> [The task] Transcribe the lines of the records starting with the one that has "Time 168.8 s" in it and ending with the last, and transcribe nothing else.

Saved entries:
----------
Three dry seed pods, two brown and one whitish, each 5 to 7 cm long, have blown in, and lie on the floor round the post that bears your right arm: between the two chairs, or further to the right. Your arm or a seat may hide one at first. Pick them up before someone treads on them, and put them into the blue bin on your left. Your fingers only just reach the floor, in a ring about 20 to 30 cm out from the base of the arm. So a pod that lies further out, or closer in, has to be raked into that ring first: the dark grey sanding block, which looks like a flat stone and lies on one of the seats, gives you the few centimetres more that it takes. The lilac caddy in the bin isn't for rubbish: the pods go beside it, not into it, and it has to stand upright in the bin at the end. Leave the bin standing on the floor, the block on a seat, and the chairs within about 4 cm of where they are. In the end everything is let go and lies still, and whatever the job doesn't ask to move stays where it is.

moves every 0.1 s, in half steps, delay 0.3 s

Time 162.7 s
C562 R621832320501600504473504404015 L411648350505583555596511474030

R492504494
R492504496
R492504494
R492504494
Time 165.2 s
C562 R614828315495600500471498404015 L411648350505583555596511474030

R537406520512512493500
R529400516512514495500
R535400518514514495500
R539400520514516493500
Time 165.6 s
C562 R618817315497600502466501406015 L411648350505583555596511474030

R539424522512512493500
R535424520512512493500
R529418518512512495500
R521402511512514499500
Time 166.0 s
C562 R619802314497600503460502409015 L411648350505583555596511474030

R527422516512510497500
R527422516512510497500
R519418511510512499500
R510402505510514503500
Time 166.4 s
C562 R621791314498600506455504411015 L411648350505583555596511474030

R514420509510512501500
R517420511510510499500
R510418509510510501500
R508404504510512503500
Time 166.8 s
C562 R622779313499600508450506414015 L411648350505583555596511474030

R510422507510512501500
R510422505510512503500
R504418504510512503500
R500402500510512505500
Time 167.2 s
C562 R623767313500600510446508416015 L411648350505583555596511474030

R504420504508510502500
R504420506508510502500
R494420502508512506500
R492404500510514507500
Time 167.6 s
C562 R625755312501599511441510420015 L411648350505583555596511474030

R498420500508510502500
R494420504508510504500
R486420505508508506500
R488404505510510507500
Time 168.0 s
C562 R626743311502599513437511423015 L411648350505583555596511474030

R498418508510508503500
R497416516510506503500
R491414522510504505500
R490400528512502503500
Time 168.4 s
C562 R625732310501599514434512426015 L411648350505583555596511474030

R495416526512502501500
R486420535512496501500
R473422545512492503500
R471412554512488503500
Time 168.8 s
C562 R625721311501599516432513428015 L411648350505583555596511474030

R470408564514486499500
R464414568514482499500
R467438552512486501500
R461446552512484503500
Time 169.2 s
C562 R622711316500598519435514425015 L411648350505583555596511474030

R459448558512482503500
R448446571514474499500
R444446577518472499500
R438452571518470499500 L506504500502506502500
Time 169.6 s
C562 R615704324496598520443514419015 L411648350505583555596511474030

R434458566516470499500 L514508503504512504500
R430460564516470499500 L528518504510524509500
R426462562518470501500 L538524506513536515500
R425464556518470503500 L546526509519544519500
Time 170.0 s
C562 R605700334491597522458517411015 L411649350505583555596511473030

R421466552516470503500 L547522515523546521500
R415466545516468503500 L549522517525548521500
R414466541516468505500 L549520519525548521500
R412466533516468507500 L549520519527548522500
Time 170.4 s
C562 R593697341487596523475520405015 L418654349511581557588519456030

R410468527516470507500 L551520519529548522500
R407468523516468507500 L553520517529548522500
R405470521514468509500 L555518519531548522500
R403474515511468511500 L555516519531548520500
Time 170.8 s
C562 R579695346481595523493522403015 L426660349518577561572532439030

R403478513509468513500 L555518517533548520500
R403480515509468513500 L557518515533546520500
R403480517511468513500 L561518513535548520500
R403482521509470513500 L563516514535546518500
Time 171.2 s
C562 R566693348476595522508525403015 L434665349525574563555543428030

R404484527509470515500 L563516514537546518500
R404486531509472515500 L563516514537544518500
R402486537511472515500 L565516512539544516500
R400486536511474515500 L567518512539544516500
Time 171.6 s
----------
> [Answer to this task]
Time 168.8 s
C562 R625721311501599516432513428015 L411648350505583555596511474030

R470408564514486499500
R464414568514482499500
R467438552512486501500
R461446552512484503500
Time 169.2 s
C562 R622711316500598519435514425015 L411648350505583555596511474030

R459448558512482503500
R448446571514474499500
R444446577518472499500
R438452571518470499500 L506504500502506502500
Time 169.6 s
C562 R615704324496598520443514419015 L411648350505583555596511474030

R434458566516470499500 L514508503504512504500
R430460564516470499500 L528518504510524509500
R426462562518470501500 L538524506513536515500
R425464556518470503500 L546526509519544519500
Time 170.0 s
C562 R605700334491597522458517411015 L411649350505583555596511473030

R421466552516470503500 L547522515523546521500
R415466545516468503500 L549522517525548521500
R414466541516468505500 L549520519525548521500
R412466533516468507500 L549520519527548522500
Time 170.4 s
C562 R593697341487596523475520405015 L418654349511581557588519456030

R410468527516470507500 L551520519529548522500
R407468523516468507500 L553520517529548522500
R405470521514468509500 L555518519531548522500
R403474515511468511500 L555516519531548520500
Time 170.8 s
C562 R579695346481595523493522403015 L426660349518577561572532439030

R403478513509468513500 L555518517533548520500
R403480515509468513500 L557518515533546520500
R403480517511468513500 L561518513535548520500
R403482521509470513500 L563516514535546518500
Time 171.2 s
C562 R566693348476595522508525403015 L434665349525574563555543428030

R404484527509470515500 L563516514537546518500
R404486531509472515500 L563516514537544518500
R402486537511472515500 L565516512539544516500
R400486536511474515500 L567518512539544516500
Time 171.6 s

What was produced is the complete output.